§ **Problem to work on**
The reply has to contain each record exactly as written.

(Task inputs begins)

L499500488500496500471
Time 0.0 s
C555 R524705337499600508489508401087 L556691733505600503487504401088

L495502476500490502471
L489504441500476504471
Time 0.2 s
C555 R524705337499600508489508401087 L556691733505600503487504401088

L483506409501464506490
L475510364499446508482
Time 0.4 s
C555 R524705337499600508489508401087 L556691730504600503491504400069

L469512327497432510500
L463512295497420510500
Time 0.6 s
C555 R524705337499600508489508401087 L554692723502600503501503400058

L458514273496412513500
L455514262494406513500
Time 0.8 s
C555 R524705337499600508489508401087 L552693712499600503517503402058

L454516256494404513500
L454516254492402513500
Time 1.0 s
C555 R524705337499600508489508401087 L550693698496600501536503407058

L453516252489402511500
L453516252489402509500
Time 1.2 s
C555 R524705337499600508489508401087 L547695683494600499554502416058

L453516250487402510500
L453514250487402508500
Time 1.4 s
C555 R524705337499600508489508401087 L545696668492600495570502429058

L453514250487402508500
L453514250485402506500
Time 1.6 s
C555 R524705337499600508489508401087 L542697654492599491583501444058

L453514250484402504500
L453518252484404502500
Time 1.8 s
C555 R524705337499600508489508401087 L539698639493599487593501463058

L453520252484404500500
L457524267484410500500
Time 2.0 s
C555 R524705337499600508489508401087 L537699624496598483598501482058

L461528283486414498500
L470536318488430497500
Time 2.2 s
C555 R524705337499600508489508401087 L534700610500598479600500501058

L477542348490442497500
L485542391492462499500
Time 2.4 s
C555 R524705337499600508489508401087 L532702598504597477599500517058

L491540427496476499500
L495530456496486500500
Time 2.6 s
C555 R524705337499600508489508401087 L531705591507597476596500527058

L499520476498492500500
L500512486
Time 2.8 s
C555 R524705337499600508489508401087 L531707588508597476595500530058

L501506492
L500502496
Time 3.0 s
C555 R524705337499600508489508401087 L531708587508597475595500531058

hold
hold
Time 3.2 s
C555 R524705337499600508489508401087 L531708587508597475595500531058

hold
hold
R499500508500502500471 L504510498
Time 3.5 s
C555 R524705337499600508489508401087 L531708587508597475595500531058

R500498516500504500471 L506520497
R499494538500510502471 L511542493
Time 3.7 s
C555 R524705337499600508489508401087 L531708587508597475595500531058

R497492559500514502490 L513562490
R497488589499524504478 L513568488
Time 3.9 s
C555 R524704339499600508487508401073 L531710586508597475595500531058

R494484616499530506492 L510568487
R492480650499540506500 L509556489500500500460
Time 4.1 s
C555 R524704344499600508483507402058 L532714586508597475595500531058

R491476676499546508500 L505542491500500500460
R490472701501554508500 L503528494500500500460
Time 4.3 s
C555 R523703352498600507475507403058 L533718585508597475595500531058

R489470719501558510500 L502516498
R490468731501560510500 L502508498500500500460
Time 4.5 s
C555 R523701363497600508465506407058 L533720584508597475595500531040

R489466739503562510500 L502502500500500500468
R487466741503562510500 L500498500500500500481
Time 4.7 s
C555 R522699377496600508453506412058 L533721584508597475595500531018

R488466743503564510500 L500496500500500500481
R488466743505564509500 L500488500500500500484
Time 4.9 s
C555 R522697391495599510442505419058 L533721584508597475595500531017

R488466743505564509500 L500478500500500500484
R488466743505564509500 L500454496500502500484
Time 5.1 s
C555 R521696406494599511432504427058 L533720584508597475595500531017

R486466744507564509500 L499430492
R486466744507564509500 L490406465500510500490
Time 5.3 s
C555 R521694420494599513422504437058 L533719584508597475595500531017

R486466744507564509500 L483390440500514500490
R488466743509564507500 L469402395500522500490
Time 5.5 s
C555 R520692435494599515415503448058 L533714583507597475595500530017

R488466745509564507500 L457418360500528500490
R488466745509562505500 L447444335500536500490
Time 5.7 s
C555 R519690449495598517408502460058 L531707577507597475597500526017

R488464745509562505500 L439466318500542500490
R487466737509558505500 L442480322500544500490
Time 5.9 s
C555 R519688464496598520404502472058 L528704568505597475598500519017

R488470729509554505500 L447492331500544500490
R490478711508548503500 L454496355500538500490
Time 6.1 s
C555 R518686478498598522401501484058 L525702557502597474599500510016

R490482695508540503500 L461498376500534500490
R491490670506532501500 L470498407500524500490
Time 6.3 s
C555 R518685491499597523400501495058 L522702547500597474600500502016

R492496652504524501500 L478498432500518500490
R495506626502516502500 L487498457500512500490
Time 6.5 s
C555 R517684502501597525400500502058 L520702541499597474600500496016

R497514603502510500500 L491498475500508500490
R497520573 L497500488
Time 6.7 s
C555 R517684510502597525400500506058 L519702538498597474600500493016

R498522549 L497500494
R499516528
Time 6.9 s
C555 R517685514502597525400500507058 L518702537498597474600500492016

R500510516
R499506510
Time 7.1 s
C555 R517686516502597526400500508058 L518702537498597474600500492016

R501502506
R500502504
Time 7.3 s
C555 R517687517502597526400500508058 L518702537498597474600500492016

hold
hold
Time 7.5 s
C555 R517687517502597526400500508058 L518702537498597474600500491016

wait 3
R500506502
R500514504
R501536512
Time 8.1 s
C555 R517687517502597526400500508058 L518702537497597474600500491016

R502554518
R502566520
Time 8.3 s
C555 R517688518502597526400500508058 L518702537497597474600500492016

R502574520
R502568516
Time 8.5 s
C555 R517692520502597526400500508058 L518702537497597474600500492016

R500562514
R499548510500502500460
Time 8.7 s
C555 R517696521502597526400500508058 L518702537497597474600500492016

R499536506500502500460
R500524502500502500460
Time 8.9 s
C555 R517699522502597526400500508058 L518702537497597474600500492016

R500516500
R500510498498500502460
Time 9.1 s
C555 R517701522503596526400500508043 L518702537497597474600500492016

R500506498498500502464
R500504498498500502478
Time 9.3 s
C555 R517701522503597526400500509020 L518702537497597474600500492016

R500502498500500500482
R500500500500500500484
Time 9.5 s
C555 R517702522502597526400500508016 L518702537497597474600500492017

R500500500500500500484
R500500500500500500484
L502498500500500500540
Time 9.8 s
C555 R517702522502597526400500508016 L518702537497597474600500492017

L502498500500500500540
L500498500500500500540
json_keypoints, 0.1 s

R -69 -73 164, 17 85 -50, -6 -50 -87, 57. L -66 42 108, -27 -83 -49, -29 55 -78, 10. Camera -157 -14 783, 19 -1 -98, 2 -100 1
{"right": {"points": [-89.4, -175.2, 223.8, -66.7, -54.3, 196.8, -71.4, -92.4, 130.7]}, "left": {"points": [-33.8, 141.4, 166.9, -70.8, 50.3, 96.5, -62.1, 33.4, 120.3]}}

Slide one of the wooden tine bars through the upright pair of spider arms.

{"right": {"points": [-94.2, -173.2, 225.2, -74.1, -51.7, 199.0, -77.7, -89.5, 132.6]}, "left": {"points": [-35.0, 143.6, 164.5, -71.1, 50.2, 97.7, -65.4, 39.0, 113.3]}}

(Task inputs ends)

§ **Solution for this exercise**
L499500488500496500471
Time 0.0 s
C555 R524705337499600508489508401087 L556691733505600503487504401088

L495502476500490502471
L489504441500476504471
Time 0.2 s
C555 R524705337499600508489508401087 L556691733505600503487504401088

L483506409501464506490
L475510364499446508482
Time 0.4 s
C555 R524705337499600508489508401087 L556691730504600503491504400069

L469512327497432510500
L463512295497420510500
Time 0.6 s
C555 R524705337499600508489508401087 L554692723502600503501503400058

L458514273496412513500
L455514262494406513500
Time 0.8 s
C555 R524705337499600508489508401087 L552693712499600503517503402058

L454516256494404513500
L454516254492402513500
Time 1.0 s
C555 R524705337499600508489508401087 L550693698496600501536503407058

L453516252489402511500
L453516252489402509500
Time 1.2 s
C555 R524705337499600508489508401087 L547695683494600499554502416058

L453516250487402510500
L453514250487402508500
Time 1.4 s
C555 R524705337499600508489508401087 L545696668492600495570502429058

L453514250487402508500
L453514250485402506500
Time 1.6 s
C555 R524705337499600508489508401087 L542697654492599491583501444058

L453514250484402504500
L453518252484404502500
Time 1.8 s
C555 R524705337499600508489508401087 L539698639493599487593501463058

L453520252484404500500
L457524267484410500500
Time 2.0 s
C555 R524705337499600508489508401087 L537699624496598483598501482058

L461528283486414498500
L470536318488430497500
Time 2.2 s
C555 R524705337499600508489508401087 L534700610500598479600500501058

L477542348490442497500
L485542391492462499500
Time 2.4 s
C555 R524705337499600508489508401087 L532702598504597477599500517058

L491540427496476499500
L495530456496486500500
Time 2.6 s
C555 R524705337499600508489508401087 L531705591507597476596500527058

L499520476498492500500
L500512486
Time 2.8 s
C555 R524705337499600508489508401087 L531707588508597476595500530058

L501506492
L500502496
Time 3.0 s
C555 R524705337499600508489508401087 L531708587508597475595500531058

hold
hold
Time 3.2 s
C555 R524705337499600508489508401087 L531708587508597475595500531058

hold
hold
R499500508500502500471 L504510498
Time 3.5 s
C555 R524705337499600508489508401087 L531708587508597475595500531058

R500498516500504500471 L506520497
R499494538500510502471 L511542493
Time 3.7 s
C555 R524705337499600508489508401087 L531708587508597475595500531058

R497492559500514502490 L513562490
R497488589499524504478 L513568488
Time 3.9 s
C555 R524704339499600508487508401073 L531710586508597475595500531058

R494484616499530506492 L510568487
R492480650499540506500 L509556489500500500460
Time 4.1 s
C555 R524704344499600508483507402058 L532714586508597475595500531058

R491476676499546508500 L505542491500500500460
R490472701501554508500 L503528494500500500460
Time 4.3 s
C555 R523703352498600507475507403058 L533718585508597475595500531058

R489470719501558510500 L502516498
R490468731501560510500 L502508498500500500460
Time 4.5 s
C555 R523701363497600508465506407058 L533720584508597475595500531040

R489466739503562510500 L502502500500500500468
R487466741503562510500 L500498500500500500481
Time 4.7 s
C555 R522699377496600508453506412058 L533721584508597475595500531018

R488466743503564510500 L500496500500500500481
R488466743505564509500 L500488500500500500484
Time 4.9 s
C555 R522697391495599510442505419058 L533721584508597475595500531017

R488466743505564509500 L500478500500500500484
R488466743505564509500 L500454496500502500484
Time 5.1 s
C555 R521696406494599511432504427058 L533720584508597475595500531017

R486466744507564509500 L499430492
R486466744507564509500 L490406465500510500490
Time 5.3 s
C555 R521694420494599513422504437058 L533719584508597475595500531017

R486466744507564509500 L483390440500514500490
R488466743509564507500 L469402395500522500490
Time 5.5 s
C555 R520692435494599515415503448058 L533714583507597475595500530017

R488466745509564507500 L457418360500528500490
R488466745509562505500 L447444335500536500490
Time 5.7 s
C555 R519690449495598517408502460058 L531707577507597475597500526017

R488464745509562505500 L439466318500542500490
R487466737509558505500 L442480322500544500490
Time 5.9 s
C555 R519688464496598520404502472058 L528704568505597475598500519017

R488470729509554505500 L447492331500544500490
R490478711508548503500 L454496355500538500490
Time 6.1 s
C555 R518686478498598522401501484058 L525702557502597474599500510016

R490482695508540503500 L461498376500534500490
R491490670506532501500 L470498407500524500490
Time 6.3 s
C555 R518685491499597523400501495058 L522702547500597474600500502016

R492496652504524501500 L478498432500518500490
R495506626502516502500 L487498457500512500490
Time 6.5 s
C555 R517684502501597525400500502058 L520702541499597474600500496016

R497514603502510500500 L491498475500508500490
R497520573 L497500488
Time 6.7 s
C555 R517684510502597525400500506058 L519702538498597474600500493016

R498522549 L497500494
R499516528
Time 6.9 s
C555 R517685514502597525400500507058 L518702537498597474600500492016

R500510516
R499506510
Time 7.1 s
C555 R517686516502597526400500508058 L518702537498597474600500492016

R501502506
R500502504
Time 7.3 s
C555 R517687517502597526400500508058 L518702537498597474600500492016

hold
hold
Time 7.5 s
C555 R517687517502597526400500508058 L518702537498597474600500491016

wait 3
R500506502
R500514504
R501536512
Time 8.1 s
C555 R517687517502597526400500508058 L518702537497597474600500491016

R502554518
R502566520
Time 8.3 s
C555 R517688518502597526400500508058 L518702537497597474600500492016

R502574520
R502568516
Time 8.5 s
C555 R517692520502597526400500508058 L518702537497597474600500492016

R500562514
R499548510500502500460
Time 8.7 s
C555 R517696521502597526400500508058 L518702537497597474600500492016

R499536506500502500460
R500524502500502500460
Time 8.9 s
C555 R517699522502597526400500508058 L518702537497597474600500492016

R500516500
R500510498498500502460
Time 9.1 s
C555 R517701522503596526400500508043 L518702537497597474600500492016

R500506498498500502464
R500504498498500502478
Time 9.3 s
C555 R517701522503597526400500509020 L518702537497597474600500492016

R500502498500500500482
R500500500500500500484
Time 9.5 s
C555 R517702522502597526400500508016 L518702537497597474600500492017

R500500500500500500484
R500500500500500500484
L502498500500500500540
Time 9.8 s
C555 R517702522502597526400500508016 L518702537497597474600500492017

L502498500500500500540
L500498500500500500540
json_keypoints, 0.1 s

R -69 -73 164, 17 85 -50, -6 -50 -87, 57. L -66 42 108, -27 -83 -49, -29 55 -78, 10. Camera -157 -14 783, 19 -1 -98, 2 -100 1
{"right": {"points": [-89.4, -175.2, 223.8, -66.7, -54.3, 196.8, -71.4, -92.4, 130.7]}, "left": {"points": [-33.8, 141.4, 166.9, -70.8, 50.3, 96.5, -62.1, 33.4, 120.3]}}

Slide one of the wooden tine bars through the upright pair of spider arms.

{"right": {"points": [-94.2, -173.2, 225.2, -74.1, -51.7, 199.0, -77.7, -89.5, 132.6]}, "left": {"points": [-35.0, 143.6, 164.5, -71.1, 50.2, 97.7, -65.4, 39.0, 113.3]}}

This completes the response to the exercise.